Storage Management Requirements

Gw
Advisor/Customer: Eelco Dolstra

Most current Wikis are based on RCS or CVS. This has some limitations, the main one being that files (Wiki pages), not directories, are versioned. This means that:

  • It is not possible to rename or move files, refactor the directory structure, etc.

  • Wikis generally do not support a recursive directory structure.

  • Commits are per-file. So changes to sets of files are logically distinct, i.e., not atomic. So if you want to make related changes to a bunch of pages, the Wiki may be in an inconsistent state while you're making the changes, and it's hard to undo (back out) the changes.

Since Subversion solves all these problems, we will use it as the storage back-end of GW. An entire Wiki will be stored in a single Subversion repository.

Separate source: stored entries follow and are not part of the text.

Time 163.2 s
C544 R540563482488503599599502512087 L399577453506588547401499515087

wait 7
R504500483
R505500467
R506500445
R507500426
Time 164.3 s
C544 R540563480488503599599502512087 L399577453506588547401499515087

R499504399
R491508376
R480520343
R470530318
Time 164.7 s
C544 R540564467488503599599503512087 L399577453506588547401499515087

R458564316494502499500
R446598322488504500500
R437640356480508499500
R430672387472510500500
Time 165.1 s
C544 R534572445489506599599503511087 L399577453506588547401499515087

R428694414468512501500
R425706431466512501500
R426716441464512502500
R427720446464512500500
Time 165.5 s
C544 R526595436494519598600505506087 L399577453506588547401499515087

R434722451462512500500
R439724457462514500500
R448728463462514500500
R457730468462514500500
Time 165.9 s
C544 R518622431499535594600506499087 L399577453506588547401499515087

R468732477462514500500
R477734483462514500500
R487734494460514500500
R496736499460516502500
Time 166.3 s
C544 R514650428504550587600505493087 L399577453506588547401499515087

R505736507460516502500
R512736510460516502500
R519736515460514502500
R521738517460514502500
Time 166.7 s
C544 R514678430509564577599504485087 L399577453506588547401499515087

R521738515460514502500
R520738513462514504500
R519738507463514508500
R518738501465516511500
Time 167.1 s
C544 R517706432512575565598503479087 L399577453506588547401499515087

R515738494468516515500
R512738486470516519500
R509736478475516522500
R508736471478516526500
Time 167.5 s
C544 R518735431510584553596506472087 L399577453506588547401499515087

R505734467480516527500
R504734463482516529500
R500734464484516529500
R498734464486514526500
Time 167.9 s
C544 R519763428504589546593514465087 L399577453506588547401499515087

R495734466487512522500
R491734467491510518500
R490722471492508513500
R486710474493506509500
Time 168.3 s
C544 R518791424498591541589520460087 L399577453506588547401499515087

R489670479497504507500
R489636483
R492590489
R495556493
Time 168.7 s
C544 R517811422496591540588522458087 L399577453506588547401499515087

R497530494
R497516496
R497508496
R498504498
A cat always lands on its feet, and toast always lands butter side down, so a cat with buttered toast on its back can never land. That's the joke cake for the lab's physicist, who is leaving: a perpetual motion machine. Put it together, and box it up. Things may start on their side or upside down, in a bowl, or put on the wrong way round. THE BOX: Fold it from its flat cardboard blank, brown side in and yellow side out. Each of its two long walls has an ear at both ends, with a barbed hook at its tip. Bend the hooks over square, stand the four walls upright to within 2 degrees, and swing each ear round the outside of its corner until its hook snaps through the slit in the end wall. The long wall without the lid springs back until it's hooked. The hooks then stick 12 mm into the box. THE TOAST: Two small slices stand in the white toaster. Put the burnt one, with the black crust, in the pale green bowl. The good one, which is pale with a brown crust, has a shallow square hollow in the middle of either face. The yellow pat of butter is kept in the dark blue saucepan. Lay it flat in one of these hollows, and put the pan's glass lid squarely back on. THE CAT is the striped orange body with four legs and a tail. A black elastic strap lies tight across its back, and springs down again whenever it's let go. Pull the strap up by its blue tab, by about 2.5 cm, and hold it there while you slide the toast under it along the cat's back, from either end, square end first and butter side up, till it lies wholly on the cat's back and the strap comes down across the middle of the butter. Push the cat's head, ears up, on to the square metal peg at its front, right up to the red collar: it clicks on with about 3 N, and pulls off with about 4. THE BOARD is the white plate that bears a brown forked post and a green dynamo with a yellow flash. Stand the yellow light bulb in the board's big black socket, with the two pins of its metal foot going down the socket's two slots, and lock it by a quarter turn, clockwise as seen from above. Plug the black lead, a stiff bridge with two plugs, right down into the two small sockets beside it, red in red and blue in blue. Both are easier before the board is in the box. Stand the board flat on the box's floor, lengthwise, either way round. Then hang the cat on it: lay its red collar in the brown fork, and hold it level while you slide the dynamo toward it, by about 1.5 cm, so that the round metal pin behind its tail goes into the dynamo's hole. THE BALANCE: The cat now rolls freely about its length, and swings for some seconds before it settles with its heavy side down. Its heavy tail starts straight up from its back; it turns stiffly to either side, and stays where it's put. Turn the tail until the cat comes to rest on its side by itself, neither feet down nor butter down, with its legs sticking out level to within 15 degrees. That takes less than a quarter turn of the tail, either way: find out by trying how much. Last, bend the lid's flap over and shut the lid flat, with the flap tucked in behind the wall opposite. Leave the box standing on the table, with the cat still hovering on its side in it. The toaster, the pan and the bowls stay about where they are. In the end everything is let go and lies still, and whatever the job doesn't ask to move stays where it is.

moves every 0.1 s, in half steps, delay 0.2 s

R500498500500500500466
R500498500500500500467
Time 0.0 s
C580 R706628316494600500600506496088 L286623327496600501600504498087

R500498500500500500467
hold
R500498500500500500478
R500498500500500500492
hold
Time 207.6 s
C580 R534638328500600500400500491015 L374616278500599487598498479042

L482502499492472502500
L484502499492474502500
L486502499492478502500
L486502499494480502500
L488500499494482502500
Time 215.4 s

The goal of the storage team is to implement the Subversion storage back-end. I envision the following milestone releases (subject to change):

Release 0 - initial GW

On startup GW does a checkout of the repository. Edits happen on the working copy. However, there are no commits, so all changes to the Wiki are lost when the server is restarted. There is no locking of any kind.

Release 1 - persistent storage

Save operations should cause a commit to happen. When edits a new page, the page should be added first of course. Still no locking though.

R2 - multi file edits ("transactions"):

When a user starts editing a file, create a new working copy.

Edits happen on this per-session working copy and are not visible to other users. So a "Save" causes the per-session working copy to be modified, but nothing is committed.

There should now be a "Commit" operation that causes the entire per-session working copy to be committed. After this the per-session working copy can be deleted, and the global working copy should be updated. This makes the changes globally visible.

Merge conflicts are ignored for now.

R3 - merge conflicts

If on commit a merge conflict occurs, the per-session working copy should be retained, the user should be presented with a list of conflicting pages (showing the conflicts in those pages) and be allowed to edit those pages. Most of the work here should be done by the versioning UI team, but the storage team has to provide the supporting infrastructure.

R4 - use RA layer

Using working copies is inefficient. For instance, to start an edit session, we have to clone the entire working copy. This doesn't scale well. So instead of using Subversion's working copy (WC) layer, we should use the remote access (RA) layer, which allows us to fetch and edit just those files that are involved in an operation.

It's possible that the high-level Subversion bindings only supports WC operations, not RA operations. So additional C/Java bindings might have to be created.

R5 - caching for RA operations

Using the RA layer is scalable, but it's also slow. For instance, to view a page, we have to fetch it from the Subversion server every time (while before R4, we could just get it from the working copy). So RA fetches should be cached.

Of course, the cache should be properly invalidated on edit operations.

Additional complications

The storage layer is quite fundamental. The entire Wiki depends on it. The storage team should design a simple but sufficient interface to the storage layer that other teams can develop against. In particular the work of versioning UI team is closely related to that of the storage team. For instance, for merge support it is necessary that the storage layer offers to the upper layers notification that there is a merge conflict, a way to query what the conflicts are, and a way to clear the conflict situation. Close communication and frequent syncing with the versioning UI team is probably required. Big bang integration is not an option.

Maybe R4/R5 aren't such a good idea since replicating a lot of the functionality in the WC layer (such as support for moving files) is a lot of work. However something should be done about the scalability problem in R3. Alternatives might be to clone working copies using hard or symbolic links, lazily cloning the working copy, and so on.